Podcasts, audio guides, radio, music: what audio tools for the museum

A conference was held in Macerata to explore the range of audio tools a museum can use: not only podcasts and audio guides but also radio and music. Here is what emerged from the proceedings.

The pandemic of COVID-19 now seems to be a thing of the past, but if there is one thing museums can safely take as a moral of those unprecedented times, it is the fact that digital matters. Indeed, we might add that the potential that digital holds is clearer now than ever before, but once again it is but one of a wider range of tools to which the 21st century museum has access.

It was against the backdrop of this experience that last April 18 the University of Macerata held a full-day seminar on “Art That Speaks,” convened jointly by Patrizia Dragoni and Cinzia Dal Maso. It was dedicated to Massimo Montella, economist, cultural manager and the mind behind Italy’s leading heritage magazine, Capitale Culturale. Montella’s initiative, which uses radio to promote and disseminate Marche’s cultural heritage currently found in museums outside Italy, was deliberately chosen as the setting for the day’s work. I am among those who firmly believe that Montella’s foresight should be much more celebrated internationally. Hopefully, this recognition will come in a timely manner.

The conference proved to be the right opportunity to present the latest in sound-inspiredand sound-informedprojects. Podcasts took center stage, as expected, but the same can also be said for radio, audioguides, and music.

The continued rediscovery of podcasts by Italian museums, which is, by comparison, a rudimentary technology compared to hi-tech augmented or virtual reality, not to mention radio, suggests a choice that is, on the one hand, informed by cost and budget but, on the other, a proven solution. In addition to museums, the cultural podcast scene now includes the growing phenomenon of The Mona Lisa, in which the narrative is lightened to be consumed by a much wider audience beyond the museum walls. But should podcasts be thought of as an experience to interact with outside the museum? Certainly not.

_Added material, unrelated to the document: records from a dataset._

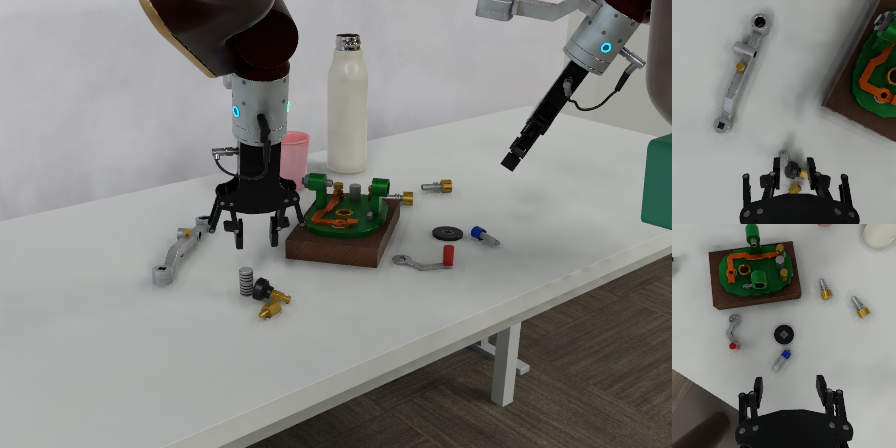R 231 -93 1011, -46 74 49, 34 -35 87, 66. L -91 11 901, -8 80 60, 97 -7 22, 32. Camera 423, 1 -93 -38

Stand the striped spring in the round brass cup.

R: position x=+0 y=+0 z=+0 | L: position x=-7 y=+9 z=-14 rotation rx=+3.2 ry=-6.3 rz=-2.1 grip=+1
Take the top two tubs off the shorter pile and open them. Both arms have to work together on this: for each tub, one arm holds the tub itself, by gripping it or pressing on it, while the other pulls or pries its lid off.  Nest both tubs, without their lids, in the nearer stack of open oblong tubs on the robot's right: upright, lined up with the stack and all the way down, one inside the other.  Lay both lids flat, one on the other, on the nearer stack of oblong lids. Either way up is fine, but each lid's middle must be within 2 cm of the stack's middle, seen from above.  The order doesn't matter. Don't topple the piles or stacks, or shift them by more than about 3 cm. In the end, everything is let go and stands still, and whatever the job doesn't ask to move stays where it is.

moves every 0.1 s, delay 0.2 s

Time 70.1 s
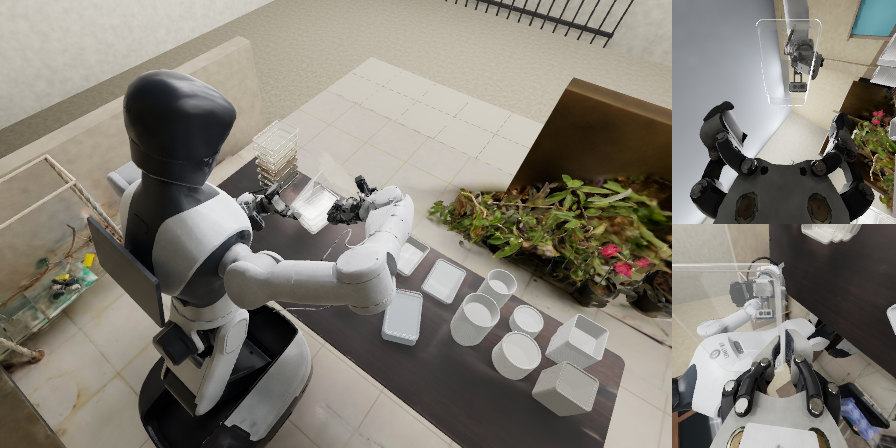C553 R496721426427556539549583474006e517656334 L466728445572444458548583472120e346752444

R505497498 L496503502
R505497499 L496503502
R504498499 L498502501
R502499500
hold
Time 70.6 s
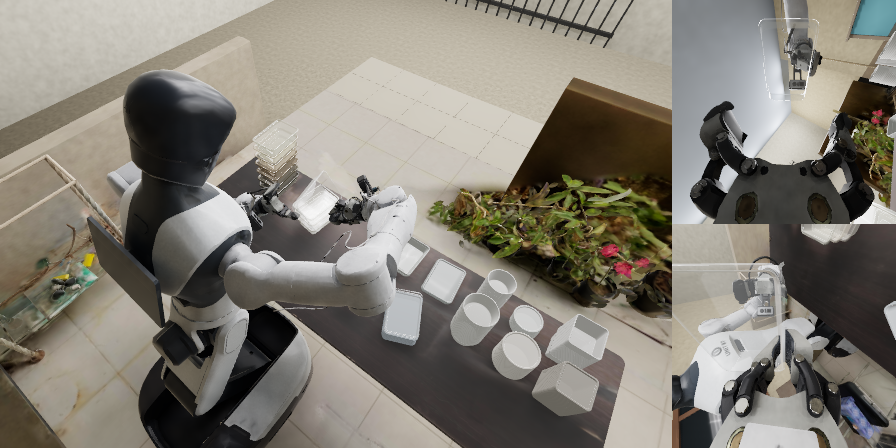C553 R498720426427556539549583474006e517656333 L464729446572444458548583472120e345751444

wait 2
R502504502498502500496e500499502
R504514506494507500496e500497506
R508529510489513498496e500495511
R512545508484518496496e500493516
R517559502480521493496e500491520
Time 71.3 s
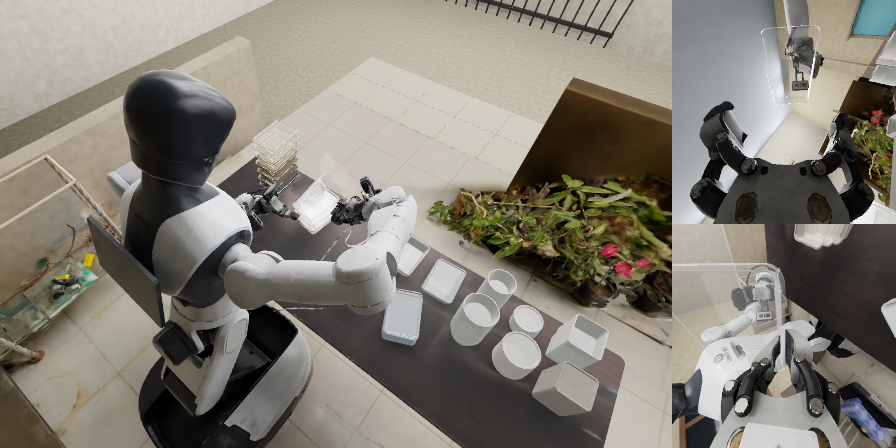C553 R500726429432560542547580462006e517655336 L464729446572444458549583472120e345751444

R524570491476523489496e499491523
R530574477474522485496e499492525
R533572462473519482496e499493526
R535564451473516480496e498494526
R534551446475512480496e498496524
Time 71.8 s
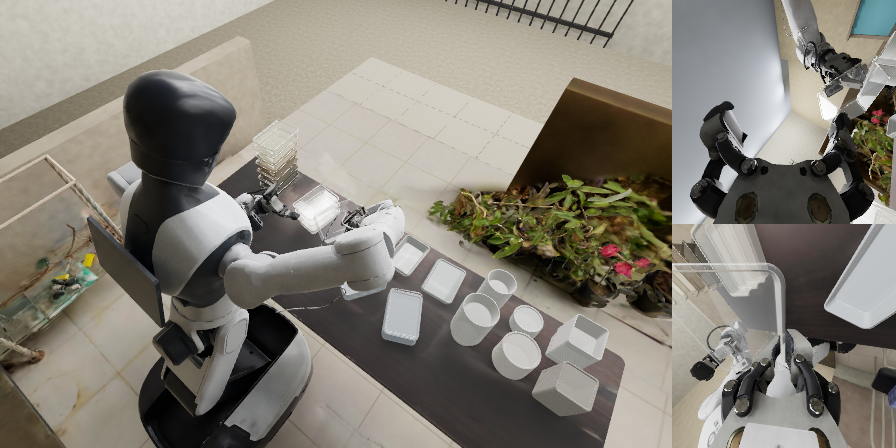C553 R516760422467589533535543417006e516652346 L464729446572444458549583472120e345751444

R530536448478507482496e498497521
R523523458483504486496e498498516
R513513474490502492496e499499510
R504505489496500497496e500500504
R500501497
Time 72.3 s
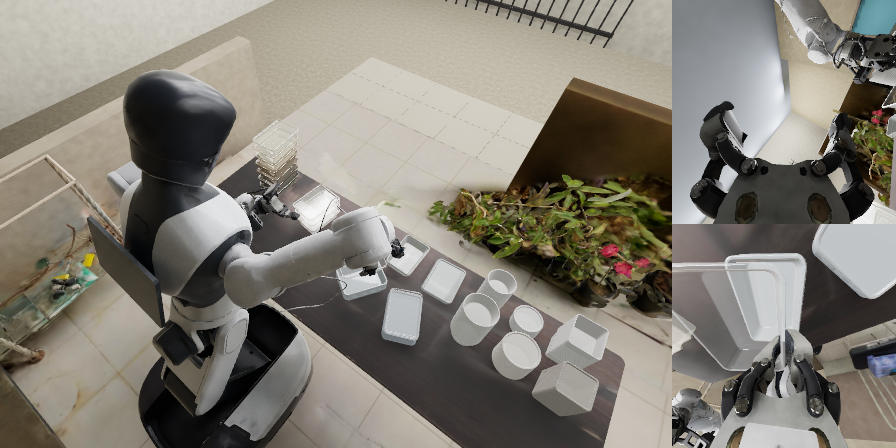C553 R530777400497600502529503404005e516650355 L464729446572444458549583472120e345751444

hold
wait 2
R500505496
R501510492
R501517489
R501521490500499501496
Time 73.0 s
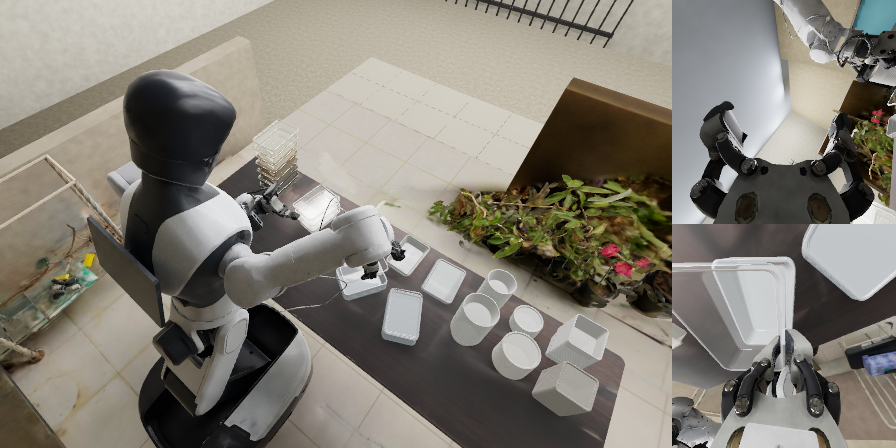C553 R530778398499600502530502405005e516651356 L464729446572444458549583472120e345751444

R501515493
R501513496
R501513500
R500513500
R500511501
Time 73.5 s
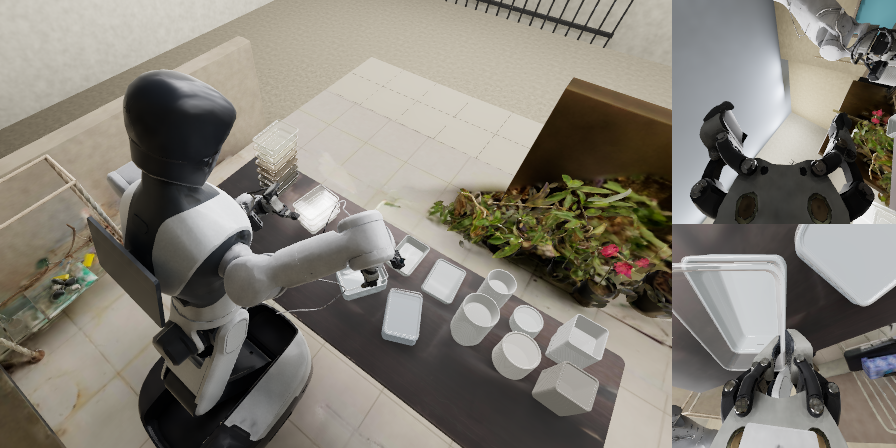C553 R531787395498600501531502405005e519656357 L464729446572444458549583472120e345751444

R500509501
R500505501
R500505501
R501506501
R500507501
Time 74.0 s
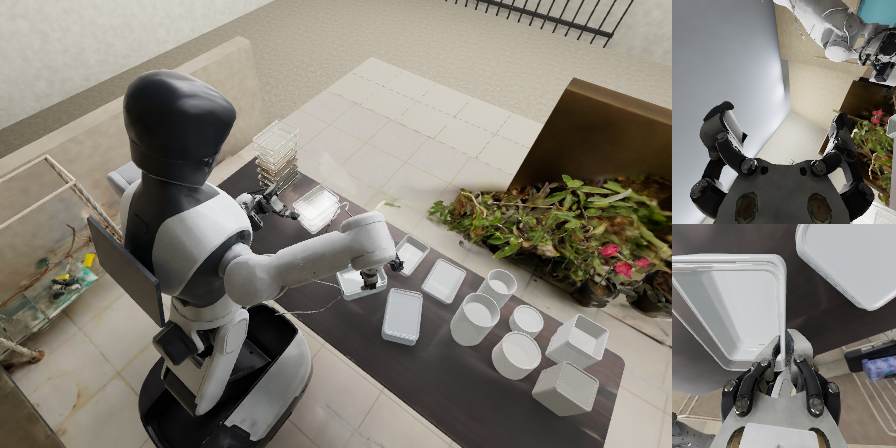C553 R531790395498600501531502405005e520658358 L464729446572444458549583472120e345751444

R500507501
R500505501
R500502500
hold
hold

Podcasts seem to represent the right product that can be easily woven into everyone’s daily routine. We can drive and listen to a podcast. We can do our daily chores with the voice of a podcast but we can also visit a museum and listen to a podcast even though it may not have been created to be specifically used and consumed in a museum. At the end of the day, the projects presented made it clear that it is the technology that matters for museums, rather than choosing the latest hi-tech gadget that might be complex to sustain in the long run. To that end, there is neither new nor old technology. It is the technology that matters that seems to have the upper hand.

Audioguide projects have also received their fair share of attention, and as the seminar organizers rightly pointed out, the audioguide may still have a purpose. Interestingly, audoguides can also be the right tool with which to personify the museum. The tone of voice, choice of character, delivery, and script can represent the very voice of the museum that tells, describes, and makes users visualize the content of the museum. It could also be part of a larger multisensory experience generally based much more on the visual.

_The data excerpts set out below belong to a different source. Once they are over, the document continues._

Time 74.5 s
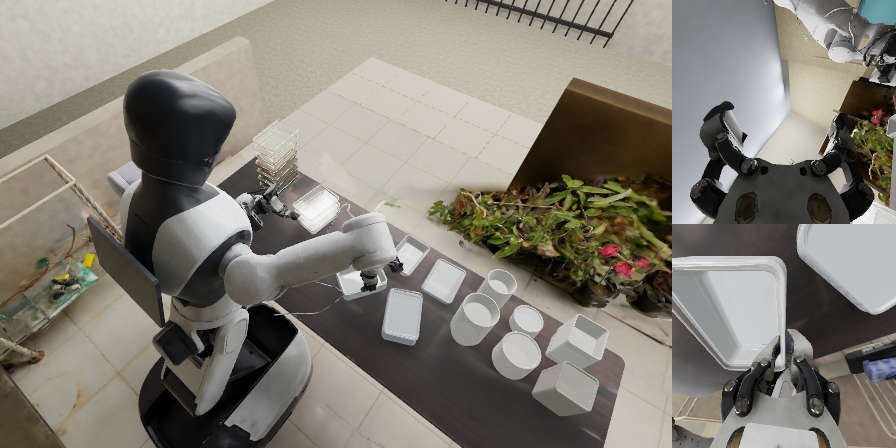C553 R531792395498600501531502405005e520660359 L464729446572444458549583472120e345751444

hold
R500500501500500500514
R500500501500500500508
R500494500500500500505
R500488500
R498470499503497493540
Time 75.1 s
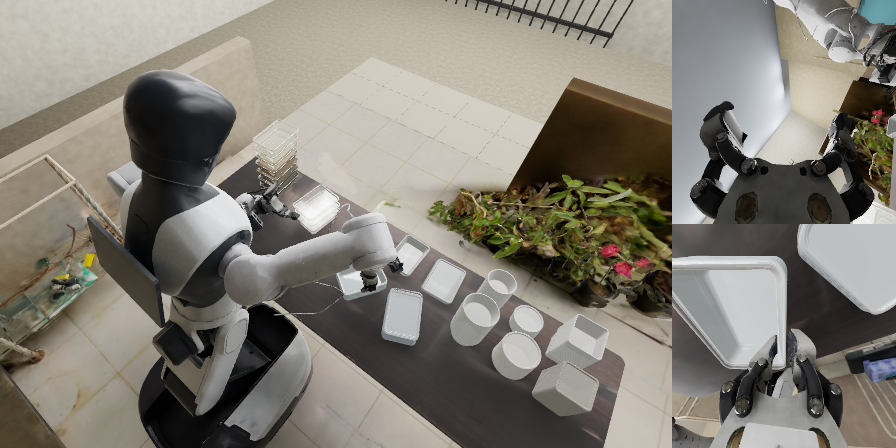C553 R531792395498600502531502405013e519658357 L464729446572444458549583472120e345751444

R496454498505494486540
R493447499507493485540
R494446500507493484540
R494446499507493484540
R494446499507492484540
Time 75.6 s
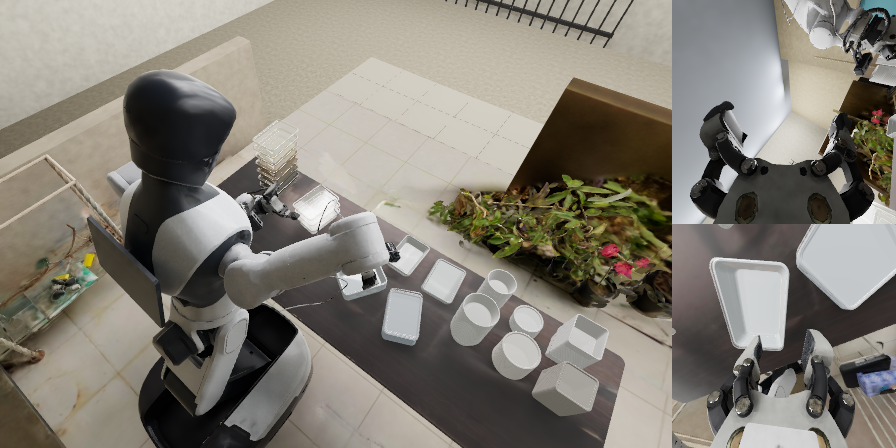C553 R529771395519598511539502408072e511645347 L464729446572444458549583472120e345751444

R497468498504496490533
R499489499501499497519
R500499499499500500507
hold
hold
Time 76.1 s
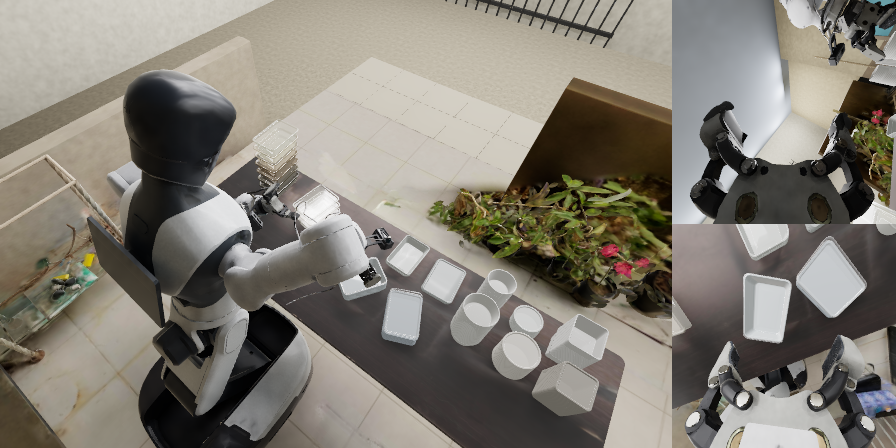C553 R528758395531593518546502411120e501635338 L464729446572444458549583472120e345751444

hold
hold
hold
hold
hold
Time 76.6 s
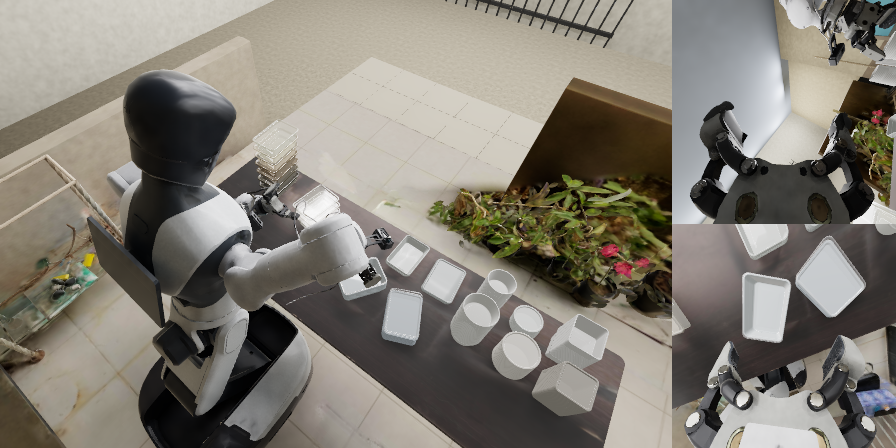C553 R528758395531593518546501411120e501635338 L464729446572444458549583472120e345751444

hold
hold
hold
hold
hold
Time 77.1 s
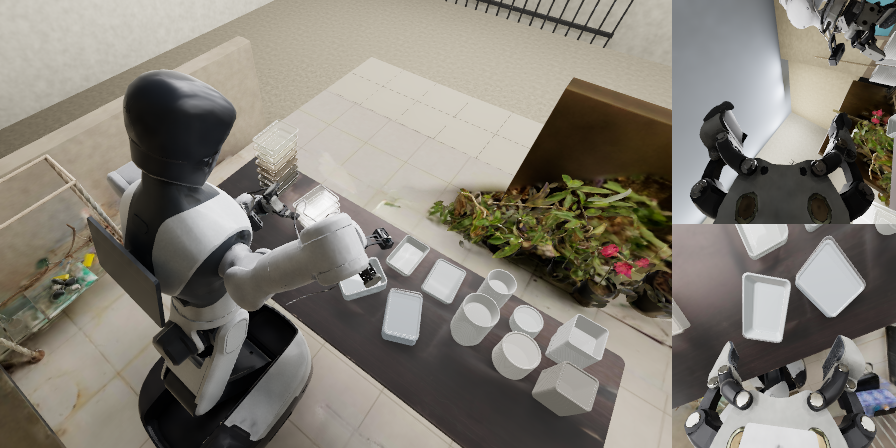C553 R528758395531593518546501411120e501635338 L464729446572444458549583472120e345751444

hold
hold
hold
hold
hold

We have come to associate audioguides with visually impaired museum audiences as well, and the seminar presented some of the latest projects of Italian museums in this regard. I am one of those who strongly believe that such projects should be made accessible to a wider audience that includes mainstream audiences. This would ensure that the museum’s pursuit of inclusion does not, paradoxically, add up to exclusion.

At the end of the day’s proceedings, we were also reminded that the museum will always be as much a sonic space as it is widely recognized as a visual one. The Borghese Gallery project presented at this conference demonstrates this indisputably. Rather than being a space in which to present a musical experience, it is the place itself that can inform, inspire and foster a musical experience dictated by the sense of place and its vibrations. This thought-provoking project about a specially composed musical experience within the space itself should remind us that even though we experience art while viewing, sight still evokes sounds, textures, and taste when our store of knowledge contains clear reference to them. The opportunity lies in better understanding when our store of knowledge is not charged and how to propose and package what can rightly be understood as a lost experience.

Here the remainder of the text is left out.